The function shown below generates \Delta^r f(x), r:1\rightarrow 5 (see Fig. 1).

delta_(g, n) := block(
    local(f),
    
    define(f[1](x), 
           g(x+1)-g(x)),

    for i : 2 thru n do (
        define(f[i](x), 
               f[i-1](x+1)-f[i-1](x))
    ),

    return(f[n])
);

Fig. 1

Compare to the result of expanding (f(x)-1)^r=\sum\limits_{i=0}^r(-1)^i \binom{r}{i} f(x)^{r-i}, r:1\rightarrow 5 (see Fig. 2)

Fig. 2

It seems that

\Delta^r f(x) = \sum\limits_{i=0}^r(-1)^i \binom{r}{i} f(x+r-i)\quad\quad\quad(1)

Lets prove it!

We have already shown that (1) is true for r= 1, 2, 3.

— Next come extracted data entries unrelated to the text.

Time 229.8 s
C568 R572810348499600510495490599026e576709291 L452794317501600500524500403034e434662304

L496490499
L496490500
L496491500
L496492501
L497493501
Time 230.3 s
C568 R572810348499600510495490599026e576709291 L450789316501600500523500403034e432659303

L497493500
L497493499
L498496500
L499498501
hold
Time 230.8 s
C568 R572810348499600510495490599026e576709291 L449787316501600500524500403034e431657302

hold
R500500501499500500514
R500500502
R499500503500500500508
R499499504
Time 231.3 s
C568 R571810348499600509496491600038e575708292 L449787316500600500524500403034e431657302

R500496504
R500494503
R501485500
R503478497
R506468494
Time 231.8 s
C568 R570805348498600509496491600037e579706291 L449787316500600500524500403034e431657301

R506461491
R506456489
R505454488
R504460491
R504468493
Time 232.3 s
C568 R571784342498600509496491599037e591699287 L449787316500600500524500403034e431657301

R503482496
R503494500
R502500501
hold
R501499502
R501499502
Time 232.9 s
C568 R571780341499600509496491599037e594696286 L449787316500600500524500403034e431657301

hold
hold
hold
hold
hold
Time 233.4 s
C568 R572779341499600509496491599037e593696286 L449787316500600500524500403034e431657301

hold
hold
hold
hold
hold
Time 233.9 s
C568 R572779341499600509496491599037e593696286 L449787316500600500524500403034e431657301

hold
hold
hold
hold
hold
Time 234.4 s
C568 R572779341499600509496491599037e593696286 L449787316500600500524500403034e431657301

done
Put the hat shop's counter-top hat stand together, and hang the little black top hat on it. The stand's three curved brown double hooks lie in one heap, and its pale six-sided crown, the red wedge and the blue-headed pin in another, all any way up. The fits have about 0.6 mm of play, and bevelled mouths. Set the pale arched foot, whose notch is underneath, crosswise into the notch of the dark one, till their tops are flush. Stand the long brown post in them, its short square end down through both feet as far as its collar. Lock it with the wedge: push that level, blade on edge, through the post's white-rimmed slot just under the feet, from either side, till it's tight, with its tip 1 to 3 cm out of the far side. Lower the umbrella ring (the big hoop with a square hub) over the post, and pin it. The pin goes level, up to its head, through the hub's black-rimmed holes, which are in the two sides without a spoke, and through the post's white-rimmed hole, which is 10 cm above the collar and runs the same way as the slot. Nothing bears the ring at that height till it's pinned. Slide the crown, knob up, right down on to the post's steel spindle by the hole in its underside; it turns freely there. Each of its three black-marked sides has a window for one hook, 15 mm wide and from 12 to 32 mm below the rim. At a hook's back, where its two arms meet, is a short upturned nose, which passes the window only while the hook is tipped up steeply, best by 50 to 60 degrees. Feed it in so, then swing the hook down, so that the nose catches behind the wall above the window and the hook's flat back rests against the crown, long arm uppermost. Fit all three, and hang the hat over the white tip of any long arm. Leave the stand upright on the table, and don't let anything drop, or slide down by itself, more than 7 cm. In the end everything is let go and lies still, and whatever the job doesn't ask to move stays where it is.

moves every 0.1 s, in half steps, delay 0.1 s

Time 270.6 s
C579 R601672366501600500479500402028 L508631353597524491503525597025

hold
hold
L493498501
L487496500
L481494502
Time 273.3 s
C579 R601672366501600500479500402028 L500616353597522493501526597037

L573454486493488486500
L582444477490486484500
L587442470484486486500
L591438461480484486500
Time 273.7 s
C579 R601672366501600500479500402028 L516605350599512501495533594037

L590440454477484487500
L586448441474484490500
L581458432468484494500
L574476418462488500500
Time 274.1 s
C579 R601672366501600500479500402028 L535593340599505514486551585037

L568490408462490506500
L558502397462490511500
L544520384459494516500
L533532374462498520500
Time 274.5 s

Assuming (1) is true when r=k-1 \ge 4:

\Delta^{k-1} f(x) = \sum\limits_{i=0}^{k-1}(-1)^i \binom{r}{i} f(x+k-1-i)\quad\quad\quad(2)

When r=k,

\Delta^k f(x) = \Delta(\Delta^{k-1} f(x))

\overset{(2)}{=}\Delta (\sum\limits_{i=0}^{k-1}(-1)^i \binom{k-1}{i}f(x+k-1-i))

=\sum\limits_{i=0}^{k-1}(-1)^i \binom{k-1}{i}f(x+1+k-1-i)-\sum\limits_{i=0}^{k-1}(-1)^i \binom{k-1}{i}f(x+k-1-i)

=(-1)^0 \binom{k-1}{0}f(x+k-0)

+\sum\limits_{i=1}^{k-1}(-1)^i \binom{k-1}{i}f(x+k-i)-\sum\limits_{i=0}^{k-2}(-1)^i \binom{k-1}{i}f(x+k-1-i)

-(-1)^{k-1}\binom{k-1}{k-1}f(x+k-1-(k-1))

\overset{\binom{k-1}{0} = \binom{k-1}{k-1}=1}{=}

f(x+k)+ \sum\limits_{i=1}^{k-1}(-1)^i \binom{k-1}{i}f(x+k-i)-\sum\limits_{i=0}^{k-2}(-1)^i \binom{k-1}{i}f(x+k-1-i) -(-1)^{k-1}f(x)

=f(x+k)+ \sum\limits_{i=1}^{k-1}(-1)^i \binom{k-1}{i}f(x+k-i)+\sum\limits_{i=0}^{k-2}(-1)^{i+1}\binom{k-1}{i}f(x+k-1-i) -(-1)^{k-1}f(x)

\overset{j=i+1, i:0 \rightarrow k-2\implies j:1 \rightarrow k-1}{=}

f(x+k)+ \sum\limits_{i=1}^{k-1}(-1)^i\binom{k-1}{i}f(x+k-i) + \sum\limits_{j=1}^{k-1}(-1)^j \binom{k-1}{j-1}f(x+k-j)-(-1)^{k-1}f(x)

= f(x+k)+ \sum\limits_{i=1}^{k-1}(-1)^i\binom{k-1}{i}f(x+k-i) + \sum\limits_{i=1}^{k-1}(-1)^i\binom{k-1}{i-1}f(x+k-i)+(-1)^k f(x)

= f(x+k) + \sum\limits_{i=1}^{k-1}(-1)^i f(x+k-i) (\binom{k-1}{i} + \binom{k-1}{i-1})+(-1)^k f(x)

\overset{\binom{k-1}{i} + \binom{k-1}{i-1}=\binom{k}{i}}{=}

f(x+k)+ \sum\limits_{i=1}^{k-1}(-1)^i \binom{k}{i} f(x+k-i)+(-1)^k f(x)

= (-1)^0 \binom{k}{0}f(x+k-0)+\sum\limits_{i=1}^{k-1}(-1)^i \binom{k}{i} f(x+k-i)+(-1)^k \binom{k}{k} f(x+k-k)

= \sum\limits_{i=0}^{k}(-1)^i \binom{k}{i} f(x+k-i)